The Regulars is a little slow and awkward in places, but it ends up being a very enjoyable and humorous film. Anyone who has worked in a cinema (or in hospitality) will see themselves in this group and their struggles. And anyone who has been to the Prince Charles Cinema will recognise that Freitas’ film is a perfect tribute to its setting.
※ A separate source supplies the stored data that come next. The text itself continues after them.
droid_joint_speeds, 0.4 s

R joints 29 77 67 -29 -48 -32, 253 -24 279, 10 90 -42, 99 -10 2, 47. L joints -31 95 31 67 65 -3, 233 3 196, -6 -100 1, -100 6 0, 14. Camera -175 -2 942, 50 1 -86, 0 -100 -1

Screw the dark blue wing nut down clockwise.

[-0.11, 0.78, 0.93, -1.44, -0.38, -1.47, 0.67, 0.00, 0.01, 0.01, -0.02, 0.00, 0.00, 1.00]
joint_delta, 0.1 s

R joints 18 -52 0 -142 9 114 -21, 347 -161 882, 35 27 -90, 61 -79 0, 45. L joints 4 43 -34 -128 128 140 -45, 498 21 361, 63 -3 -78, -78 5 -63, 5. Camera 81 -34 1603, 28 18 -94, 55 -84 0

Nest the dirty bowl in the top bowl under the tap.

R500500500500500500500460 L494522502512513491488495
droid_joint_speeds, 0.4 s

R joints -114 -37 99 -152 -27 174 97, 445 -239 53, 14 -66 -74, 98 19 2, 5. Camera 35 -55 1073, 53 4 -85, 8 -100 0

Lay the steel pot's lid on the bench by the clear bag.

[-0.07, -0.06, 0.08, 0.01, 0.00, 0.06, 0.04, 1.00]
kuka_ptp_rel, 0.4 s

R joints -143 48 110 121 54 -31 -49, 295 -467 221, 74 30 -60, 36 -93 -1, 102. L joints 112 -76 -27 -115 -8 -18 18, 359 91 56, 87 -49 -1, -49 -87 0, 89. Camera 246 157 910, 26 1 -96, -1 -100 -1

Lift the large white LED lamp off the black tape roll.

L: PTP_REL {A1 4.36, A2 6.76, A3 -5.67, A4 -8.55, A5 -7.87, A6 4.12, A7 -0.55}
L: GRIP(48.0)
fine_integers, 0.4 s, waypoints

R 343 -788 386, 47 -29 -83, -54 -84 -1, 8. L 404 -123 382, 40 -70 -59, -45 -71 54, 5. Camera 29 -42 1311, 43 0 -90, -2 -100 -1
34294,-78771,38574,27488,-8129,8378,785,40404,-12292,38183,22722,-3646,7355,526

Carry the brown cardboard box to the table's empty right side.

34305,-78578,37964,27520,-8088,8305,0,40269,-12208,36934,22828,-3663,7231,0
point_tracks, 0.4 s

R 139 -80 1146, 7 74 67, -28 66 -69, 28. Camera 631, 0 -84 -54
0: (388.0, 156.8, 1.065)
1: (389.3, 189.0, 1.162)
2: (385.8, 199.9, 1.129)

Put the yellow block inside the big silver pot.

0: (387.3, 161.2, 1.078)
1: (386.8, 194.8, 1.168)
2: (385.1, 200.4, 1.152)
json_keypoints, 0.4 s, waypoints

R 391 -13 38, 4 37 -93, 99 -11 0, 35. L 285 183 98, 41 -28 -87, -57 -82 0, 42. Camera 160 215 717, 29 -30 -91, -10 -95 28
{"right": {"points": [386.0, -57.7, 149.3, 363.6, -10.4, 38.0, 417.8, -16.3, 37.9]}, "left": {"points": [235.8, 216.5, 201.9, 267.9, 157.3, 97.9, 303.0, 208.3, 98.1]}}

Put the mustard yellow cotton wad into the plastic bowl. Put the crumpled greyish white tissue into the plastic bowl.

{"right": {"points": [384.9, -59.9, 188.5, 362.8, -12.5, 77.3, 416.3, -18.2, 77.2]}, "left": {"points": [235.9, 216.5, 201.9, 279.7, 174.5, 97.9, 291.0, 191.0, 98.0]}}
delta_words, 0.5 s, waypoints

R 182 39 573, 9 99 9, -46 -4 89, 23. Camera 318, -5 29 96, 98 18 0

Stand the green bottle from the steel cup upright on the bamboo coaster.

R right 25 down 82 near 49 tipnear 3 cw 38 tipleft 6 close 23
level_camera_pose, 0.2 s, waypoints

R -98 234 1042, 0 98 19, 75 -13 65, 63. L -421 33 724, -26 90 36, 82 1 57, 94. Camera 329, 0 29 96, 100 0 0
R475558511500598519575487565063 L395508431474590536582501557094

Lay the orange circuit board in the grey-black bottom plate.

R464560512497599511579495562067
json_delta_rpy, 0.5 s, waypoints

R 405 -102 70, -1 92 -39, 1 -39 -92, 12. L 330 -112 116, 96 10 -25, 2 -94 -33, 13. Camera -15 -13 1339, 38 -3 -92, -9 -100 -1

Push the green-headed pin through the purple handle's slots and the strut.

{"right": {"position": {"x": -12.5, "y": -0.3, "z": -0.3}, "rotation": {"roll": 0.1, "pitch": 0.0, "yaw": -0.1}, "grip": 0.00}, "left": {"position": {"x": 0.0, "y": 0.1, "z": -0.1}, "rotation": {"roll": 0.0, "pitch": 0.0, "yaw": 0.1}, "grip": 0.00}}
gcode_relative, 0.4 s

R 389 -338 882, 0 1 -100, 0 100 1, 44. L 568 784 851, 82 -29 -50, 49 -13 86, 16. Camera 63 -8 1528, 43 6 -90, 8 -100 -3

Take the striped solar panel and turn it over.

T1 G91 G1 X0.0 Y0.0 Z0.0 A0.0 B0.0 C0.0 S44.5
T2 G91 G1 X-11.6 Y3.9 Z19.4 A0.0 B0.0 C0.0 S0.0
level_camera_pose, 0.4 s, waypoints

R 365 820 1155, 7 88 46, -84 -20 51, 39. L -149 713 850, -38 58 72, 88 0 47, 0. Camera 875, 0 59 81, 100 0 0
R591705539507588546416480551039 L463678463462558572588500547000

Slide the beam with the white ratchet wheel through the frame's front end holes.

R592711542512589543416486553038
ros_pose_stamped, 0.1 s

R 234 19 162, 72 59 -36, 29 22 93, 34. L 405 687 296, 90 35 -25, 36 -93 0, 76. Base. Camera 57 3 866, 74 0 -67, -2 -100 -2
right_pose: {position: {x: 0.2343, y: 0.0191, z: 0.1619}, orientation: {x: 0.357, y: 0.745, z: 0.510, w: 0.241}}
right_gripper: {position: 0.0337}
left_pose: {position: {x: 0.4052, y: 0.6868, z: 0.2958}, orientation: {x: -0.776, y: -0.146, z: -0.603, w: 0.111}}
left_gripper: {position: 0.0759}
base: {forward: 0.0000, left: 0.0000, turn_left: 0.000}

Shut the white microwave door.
As it takes us into the bowels of this building, into the breakrooms and the screens where many cinephiles have frequented, you get a sense of how much this cinema means to Freitas.
The other main reference point here is Empire Records, another Gen X movie about characters hanging out at a workplace over one day. It is also a film about an independent cultural establishment under threat from big money. The ‘under threat’ part doesn’t factor into The Regulars, but it looms over the whole thing, adding an urgency to something that was years in the making (Freitas had the idea in 2019 and began shooting three years later). Hopefully, this great film doesn’t soon become a nostalgic look at a magical place we once had.
The Regulars (2025): Movie Plot & Recap
Synopsis:
Set in London’s iconic Prince Charles Cinema, we follow its staff as they navigate a regular day, dealing with customers – and each other.
Pros:
- Anyone who has been to the Prince Charles Cinema will recognise that this film is a perfect tribute to this iconic setting.
- With the film based on stories from those who worked at the Prince Charles, there is excellent realism here.
- It is very humorous, full of deadpan deliveries and snappy back-and-forths.
Cons:
- The film can be a little slow and awkward in places.
The Regulars was screened at the Sheffield Film Festival on August 7, 2025 and will be released in U.K. cinemas on August 22, 2025.